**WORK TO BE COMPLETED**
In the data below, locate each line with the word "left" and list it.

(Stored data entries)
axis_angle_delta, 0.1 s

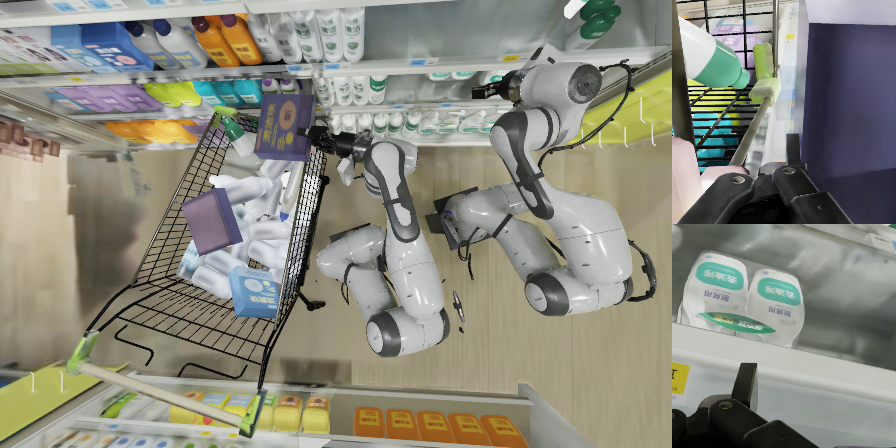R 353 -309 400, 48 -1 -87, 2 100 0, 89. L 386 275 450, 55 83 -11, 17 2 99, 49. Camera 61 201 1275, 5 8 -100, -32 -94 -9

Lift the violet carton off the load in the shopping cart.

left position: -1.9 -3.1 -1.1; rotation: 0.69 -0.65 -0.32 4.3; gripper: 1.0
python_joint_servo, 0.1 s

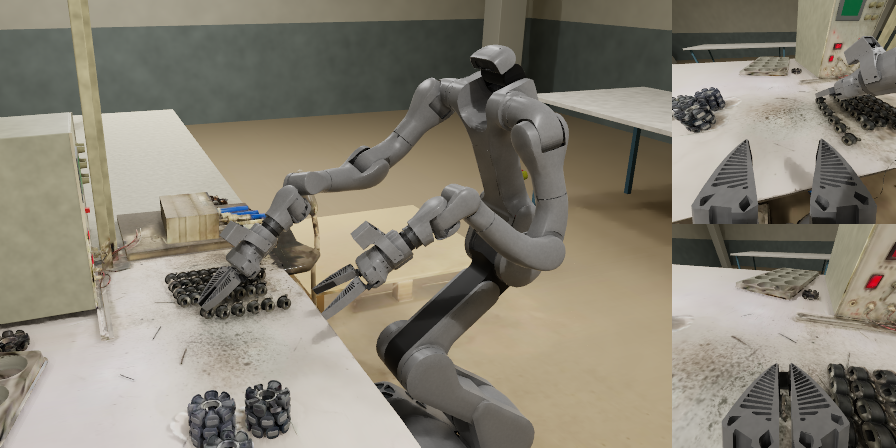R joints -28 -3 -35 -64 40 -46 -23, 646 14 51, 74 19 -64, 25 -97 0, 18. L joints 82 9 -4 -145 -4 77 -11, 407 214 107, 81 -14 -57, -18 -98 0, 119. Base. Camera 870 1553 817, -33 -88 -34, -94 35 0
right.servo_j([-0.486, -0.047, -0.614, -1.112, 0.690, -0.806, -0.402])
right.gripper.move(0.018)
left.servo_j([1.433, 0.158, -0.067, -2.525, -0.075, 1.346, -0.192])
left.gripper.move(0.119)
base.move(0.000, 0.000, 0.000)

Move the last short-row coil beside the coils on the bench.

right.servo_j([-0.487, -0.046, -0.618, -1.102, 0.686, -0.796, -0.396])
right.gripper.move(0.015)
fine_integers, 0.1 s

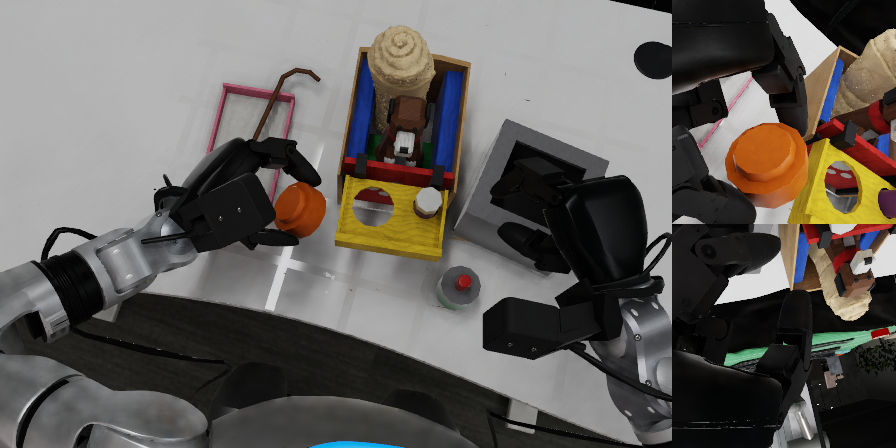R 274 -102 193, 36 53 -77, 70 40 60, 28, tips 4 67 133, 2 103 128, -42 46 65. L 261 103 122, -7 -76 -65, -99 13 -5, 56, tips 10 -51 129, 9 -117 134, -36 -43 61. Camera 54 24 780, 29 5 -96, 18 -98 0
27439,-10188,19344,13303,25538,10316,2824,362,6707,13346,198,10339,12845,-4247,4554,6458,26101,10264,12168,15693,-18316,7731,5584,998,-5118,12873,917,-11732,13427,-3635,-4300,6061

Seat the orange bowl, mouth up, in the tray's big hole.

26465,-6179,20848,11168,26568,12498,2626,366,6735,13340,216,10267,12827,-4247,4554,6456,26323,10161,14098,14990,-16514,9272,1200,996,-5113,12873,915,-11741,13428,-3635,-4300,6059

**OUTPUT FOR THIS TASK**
left position: -1.9 -3.1 -1.1; rotation: 0.69 -0.65 -0.32 4.3; gripper: 1.0
left.servo_j([1.433, 0.158, -0.067, -2.525, -0.075, 1.346, -0.192])
left.gripper.move(0.119)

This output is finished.